Thymectomy Experiments

At 3 weeks of age, male apoE-deficient mice and apoE-deficient E-ARKO mice and littermate K5-Cre+ controls were thymectomized or sham operated. In brief, mice were anesthetized with isoflurane, thymus exposed via a suprasternal incision and removed using vacuum aspiration. Completeness of the thymectomy was ensured at euthanization at 16 weeks of age.

Tissue Collection

At 16 weeks of age (if not otherwise stated), the mice were anesthetized, blood was drawn from the left ventricle, and the mice were perfused with saline under physiological pressure. Thymus was dissected and kept in PBS on ice. Serum was prepared by clotting of blood in Multivette 600 Z-Gel tubes (Cat No. 15.1674; Sarstedts) and separated by centrifugation. The serum was subsequently frozen at −80°C.

Histological Analyses in the Aortic Root

Serial 10-µm cryosections were cut distally from the aortic root. Sections at 200, 400, 600, and 800 µm after the appearance of the aortic cusps were stained with Oil Red O (Cat No. 00625; Sigma-Aldrich) and counterstained with hematoxylin. Staining with Masson trichrome was performed according to the manufacturer’s instructions (Accustain Trichrome Stains-Masson, Cat No. HT15; Sigma-Aldrich). Other sections were stained for macrophages using a rat anti-mouse Mac-2 antibody-FITC (fluorescein isothiocyanate)–conjugated (M3/38; Cedarlane; 1:1000, 0.1 µg/mL), followed by a secondary mouse anti-FITC-biotin–conjugated antibody (FL-D6; Sigma; 1:1000, 3 µg/mL). Staining was detected using an alkaline phosphate system (Cat No. AK-5000; Vector Laboratories, Inc) and developed with Vulcan fast red (Cat No. BC-FR805S; Biocare Medical). For immunofluorescence, sections were incubated with rat anti-mouse CD18 (C71/16; Biolegend; 1:100, 10 µg/mL), mouse anti-smooth muscle α-actin-Cy3 (1A4; Sigma-Aldrich; 1:10 000, 0.2 µg/mL), and hamster anti-mouse CD3e (145-2C11; eBioscience; 1:100, 5 µg/mL), followed by secondary antibodies: AF647-conjugated donkey anti-rat IgG (Cat No. 712-606-153; Jackson Immuno Research Laboratories; 1:300, 5 µg/mL) and AF594-conjugated goat anti-hamster IgG (Cat No. 127-585-160; Jackson Immuno Research Laboratories; 1:300, 5 µg/mL) and staining with DAPI (4’,6-diamidino-2-phenylindole; Cat No.
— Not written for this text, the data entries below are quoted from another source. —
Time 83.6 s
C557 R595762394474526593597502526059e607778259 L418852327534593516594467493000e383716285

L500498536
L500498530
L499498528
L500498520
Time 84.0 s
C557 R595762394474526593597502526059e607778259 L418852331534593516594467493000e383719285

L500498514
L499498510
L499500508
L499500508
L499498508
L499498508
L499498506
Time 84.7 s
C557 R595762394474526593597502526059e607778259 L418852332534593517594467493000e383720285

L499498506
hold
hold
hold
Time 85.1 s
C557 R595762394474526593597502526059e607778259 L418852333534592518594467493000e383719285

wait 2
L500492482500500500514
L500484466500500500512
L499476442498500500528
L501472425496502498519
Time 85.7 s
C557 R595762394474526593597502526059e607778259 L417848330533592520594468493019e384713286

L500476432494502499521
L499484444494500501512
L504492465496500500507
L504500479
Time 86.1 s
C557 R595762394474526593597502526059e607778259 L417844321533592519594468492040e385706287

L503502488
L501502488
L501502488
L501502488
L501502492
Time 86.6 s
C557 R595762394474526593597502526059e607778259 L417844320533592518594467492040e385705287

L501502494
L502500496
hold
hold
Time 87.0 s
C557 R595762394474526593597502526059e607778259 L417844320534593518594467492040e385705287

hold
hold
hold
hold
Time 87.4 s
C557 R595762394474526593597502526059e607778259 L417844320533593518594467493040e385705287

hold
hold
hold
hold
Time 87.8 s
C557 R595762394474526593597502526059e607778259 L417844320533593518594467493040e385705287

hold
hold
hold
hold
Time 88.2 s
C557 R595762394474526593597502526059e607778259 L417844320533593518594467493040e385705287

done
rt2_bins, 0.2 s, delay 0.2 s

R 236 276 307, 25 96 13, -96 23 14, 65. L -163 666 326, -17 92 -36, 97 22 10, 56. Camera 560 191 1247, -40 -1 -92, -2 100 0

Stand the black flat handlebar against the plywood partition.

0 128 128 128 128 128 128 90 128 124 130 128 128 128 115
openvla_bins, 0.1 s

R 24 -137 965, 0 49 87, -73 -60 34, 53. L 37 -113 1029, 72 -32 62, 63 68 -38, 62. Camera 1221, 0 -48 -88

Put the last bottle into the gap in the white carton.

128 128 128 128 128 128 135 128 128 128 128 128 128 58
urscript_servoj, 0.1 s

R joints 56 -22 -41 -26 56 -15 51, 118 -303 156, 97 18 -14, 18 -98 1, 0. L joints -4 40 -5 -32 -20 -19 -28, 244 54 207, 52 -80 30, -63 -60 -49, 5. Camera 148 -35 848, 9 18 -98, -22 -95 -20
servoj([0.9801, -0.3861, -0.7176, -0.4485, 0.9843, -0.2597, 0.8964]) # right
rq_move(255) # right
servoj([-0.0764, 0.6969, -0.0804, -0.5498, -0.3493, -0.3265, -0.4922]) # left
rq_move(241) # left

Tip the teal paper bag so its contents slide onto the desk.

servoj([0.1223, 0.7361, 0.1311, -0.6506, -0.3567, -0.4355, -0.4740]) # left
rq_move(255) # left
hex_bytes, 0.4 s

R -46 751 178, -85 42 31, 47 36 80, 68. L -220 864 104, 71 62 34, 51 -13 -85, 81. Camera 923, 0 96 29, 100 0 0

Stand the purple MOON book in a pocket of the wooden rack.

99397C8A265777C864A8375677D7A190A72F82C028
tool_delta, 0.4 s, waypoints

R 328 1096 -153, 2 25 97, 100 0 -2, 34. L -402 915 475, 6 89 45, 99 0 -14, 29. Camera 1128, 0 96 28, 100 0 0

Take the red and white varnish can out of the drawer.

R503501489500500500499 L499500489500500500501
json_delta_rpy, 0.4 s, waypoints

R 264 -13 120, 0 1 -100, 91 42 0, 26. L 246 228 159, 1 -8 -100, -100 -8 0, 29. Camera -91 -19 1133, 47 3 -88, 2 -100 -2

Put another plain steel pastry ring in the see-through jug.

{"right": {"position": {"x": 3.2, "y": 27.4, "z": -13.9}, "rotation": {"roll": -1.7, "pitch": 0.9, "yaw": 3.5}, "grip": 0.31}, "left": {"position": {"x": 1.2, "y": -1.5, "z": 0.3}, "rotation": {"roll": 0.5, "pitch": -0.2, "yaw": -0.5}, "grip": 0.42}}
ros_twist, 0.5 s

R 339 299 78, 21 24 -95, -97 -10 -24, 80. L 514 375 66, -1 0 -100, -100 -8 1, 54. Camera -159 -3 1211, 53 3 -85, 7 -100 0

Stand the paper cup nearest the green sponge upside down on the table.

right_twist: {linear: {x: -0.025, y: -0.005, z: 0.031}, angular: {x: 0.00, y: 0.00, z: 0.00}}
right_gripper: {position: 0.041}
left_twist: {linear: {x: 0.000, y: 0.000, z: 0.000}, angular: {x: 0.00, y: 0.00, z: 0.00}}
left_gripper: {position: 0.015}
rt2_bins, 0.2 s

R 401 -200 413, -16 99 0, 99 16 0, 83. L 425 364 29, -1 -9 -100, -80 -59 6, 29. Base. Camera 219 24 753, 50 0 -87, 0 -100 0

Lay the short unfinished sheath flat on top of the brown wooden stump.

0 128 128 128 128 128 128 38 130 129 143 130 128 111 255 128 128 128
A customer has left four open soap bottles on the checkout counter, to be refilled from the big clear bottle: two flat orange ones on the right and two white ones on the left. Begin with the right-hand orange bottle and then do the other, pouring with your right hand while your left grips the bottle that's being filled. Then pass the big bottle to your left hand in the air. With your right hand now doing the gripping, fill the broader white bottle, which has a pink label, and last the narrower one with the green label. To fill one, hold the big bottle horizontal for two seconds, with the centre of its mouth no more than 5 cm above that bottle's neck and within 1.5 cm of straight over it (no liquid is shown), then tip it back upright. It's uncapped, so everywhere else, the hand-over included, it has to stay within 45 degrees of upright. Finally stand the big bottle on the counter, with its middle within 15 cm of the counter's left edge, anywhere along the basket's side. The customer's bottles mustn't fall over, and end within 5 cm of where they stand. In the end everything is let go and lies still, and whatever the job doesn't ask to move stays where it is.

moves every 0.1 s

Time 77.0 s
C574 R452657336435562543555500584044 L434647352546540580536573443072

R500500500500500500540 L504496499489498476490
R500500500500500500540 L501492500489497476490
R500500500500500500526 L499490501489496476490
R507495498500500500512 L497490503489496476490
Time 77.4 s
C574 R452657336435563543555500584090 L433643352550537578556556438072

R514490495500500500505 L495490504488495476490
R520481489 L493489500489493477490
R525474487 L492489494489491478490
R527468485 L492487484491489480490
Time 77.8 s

D9542; Sigma-Aldrich).

We used morphometric analysis (BioPix Software) to determine the size of the atherosclerotic lesions and the adventitia, after manual delineation. As an estimate of atherosclerotic lesion size, atherosclerotic lesion areas at the levels 200, 400, 600, and 800 µm from the aortic cusps were integrated. The areas of Mac-2 staining and collagen staining (blue color in Masson trichrome) were determined using Biopix Software; thresholds were defined manually by a blinded observer and applied equally to all stained sections. The number of anti-CD3–stained cells was manually counted and normalized to lesion and adventitia area, respectively. All evaluations of aortic root sections were performed by a blinded observer.

Thymus Sections

Ten-micrometer cryosections were cut throughout the thymus, and sections were stained by hematoxylin (Cat No. 1820; Histolab) and eosin (Cat No. ACRO409430250; VWR). The section with the largest thymic lobe area was identified for each mouse and further used for manual delineation of the thymic medulla and cortex (BioPix Software) by a blinded observer.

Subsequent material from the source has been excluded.